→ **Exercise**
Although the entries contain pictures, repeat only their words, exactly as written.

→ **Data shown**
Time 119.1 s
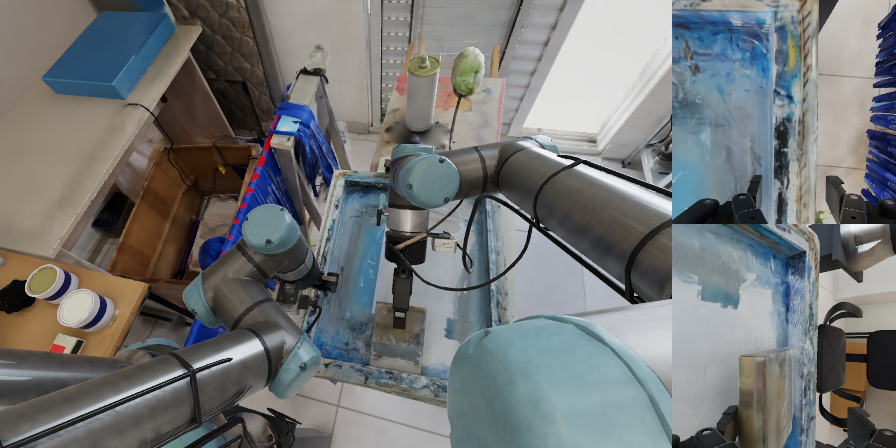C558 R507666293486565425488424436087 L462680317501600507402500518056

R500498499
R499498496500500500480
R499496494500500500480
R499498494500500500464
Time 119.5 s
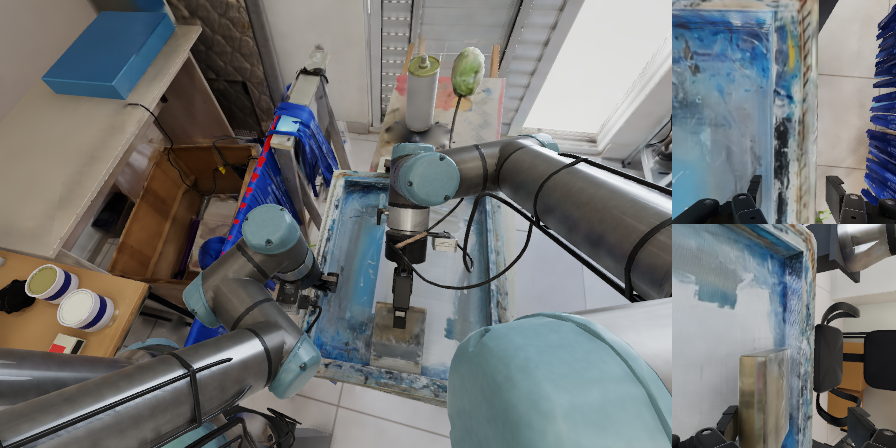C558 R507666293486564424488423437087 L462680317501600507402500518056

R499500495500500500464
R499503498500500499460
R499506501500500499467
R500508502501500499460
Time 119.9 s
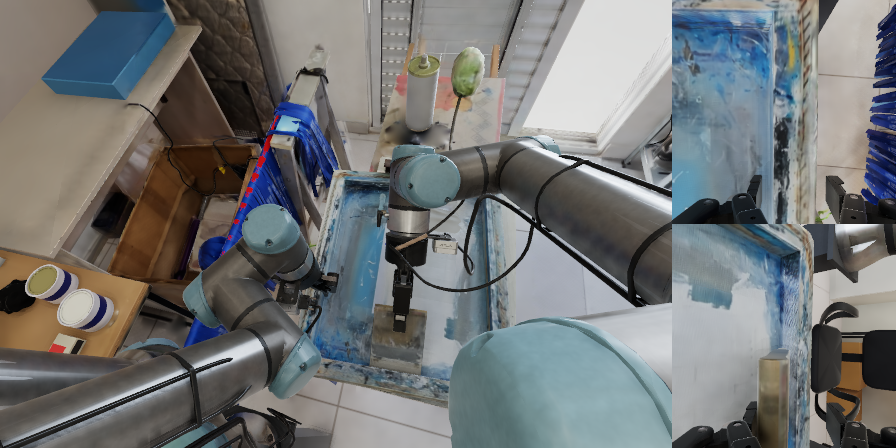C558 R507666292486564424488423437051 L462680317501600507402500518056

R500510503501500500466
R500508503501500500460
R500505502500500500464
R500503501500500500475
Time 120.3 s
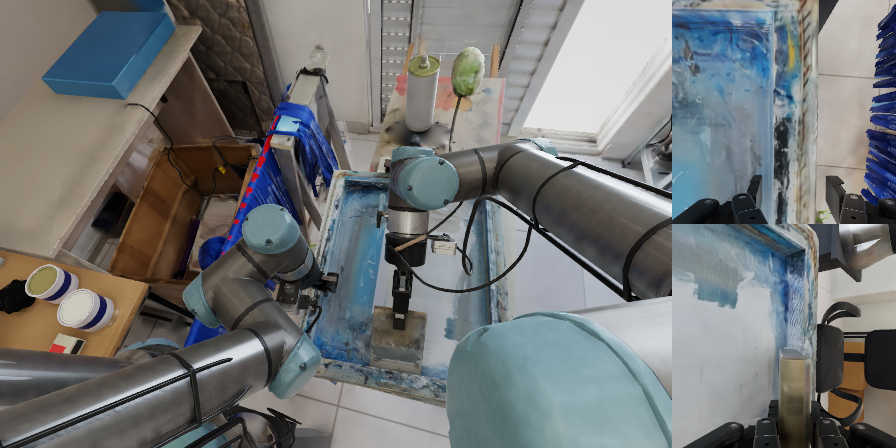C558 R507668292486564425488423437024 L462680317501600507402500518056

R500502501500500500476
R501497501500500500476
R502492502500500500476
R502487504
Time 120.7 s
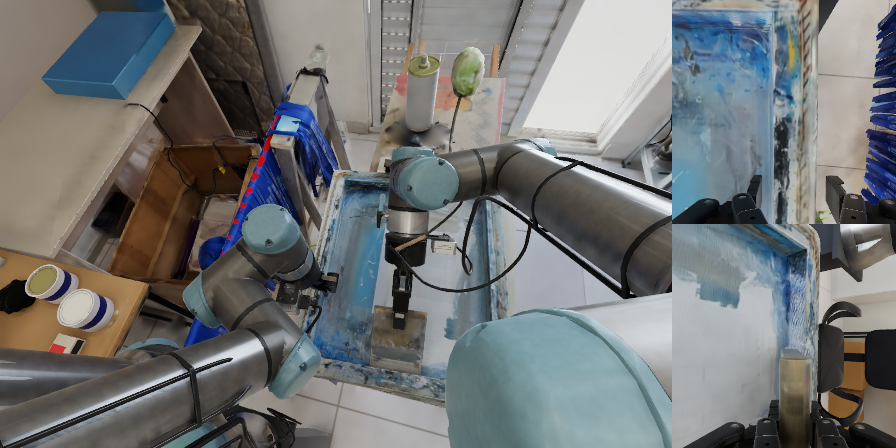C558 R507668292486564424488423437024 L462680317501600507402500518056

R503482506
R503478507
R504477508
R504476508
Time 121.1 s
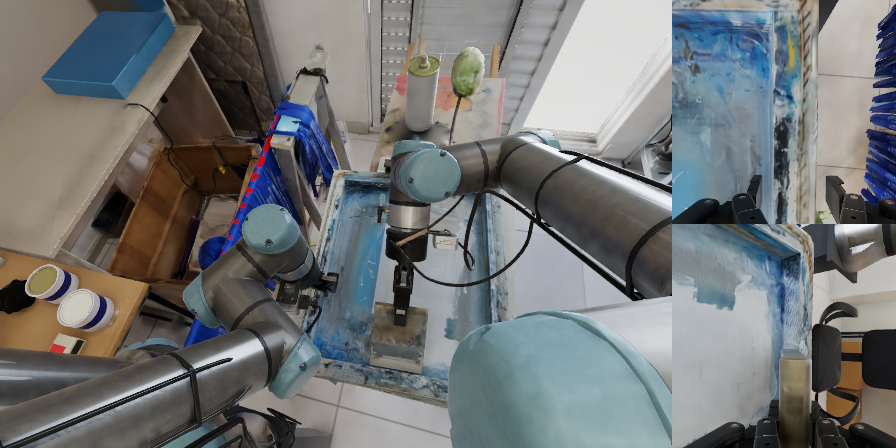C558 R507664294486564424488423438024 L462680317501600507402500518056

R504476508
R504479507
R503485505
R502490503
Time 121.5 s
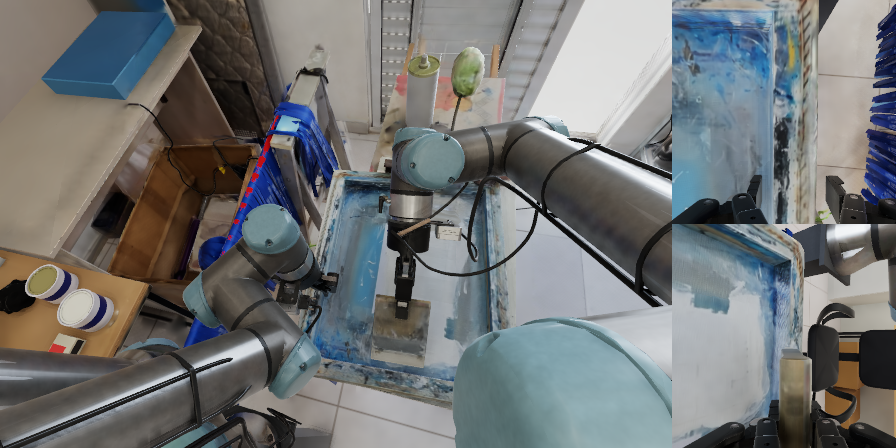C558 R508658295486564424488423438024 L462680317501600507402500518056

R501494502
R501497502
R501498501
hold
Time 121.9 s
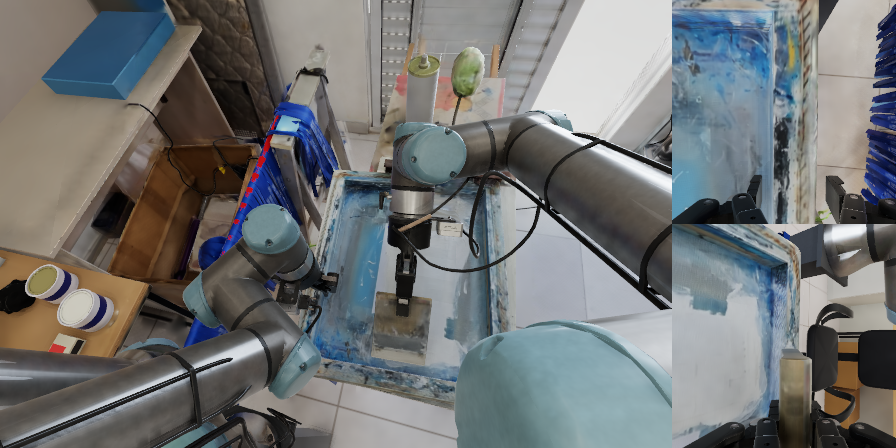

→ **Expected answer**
Time 119.1 s
C558 R507666293486565425488424436087 L462680317501600507402500518056

R500498499
R499498496500500500480
R499496494500500500480
R499498494500500500464
Time 119.5 s
C558 R507666293486564424488423437087 L462680317501600507402500518056

R499500495500500500464
R499503498500500499460
R499506501500500499467
R500508502501500499460
Time 119.9 s
C558 R507666292486564424488423437051 L462680317501600507402500518056

R500510503501500500466
R500508503501500500460
R500505502500500500464
R500503501500500500475
Time 120.3 s
C558 R507668292486564425488423437024 L462680317501600507402500518056

R500502501500500500476
R501497501500500500476
R502492502500500500476
R502487504
Time 120.7 s
C558 R507668292486564424488423437024 L462680317501600507402500518056

R503482506
R503478507
R504477508
R504476508
Time 121.1 s
C558 R507664294486564424488423438024 L462680317501600507402500518056

R504476508
R504479507
R503485505
R502490503
Time 121.5 s
C558 R508658295486564424488423438024 L462680317501600507402500518056

R501494502
R501497502
R501498501
hold
Time 121.9 s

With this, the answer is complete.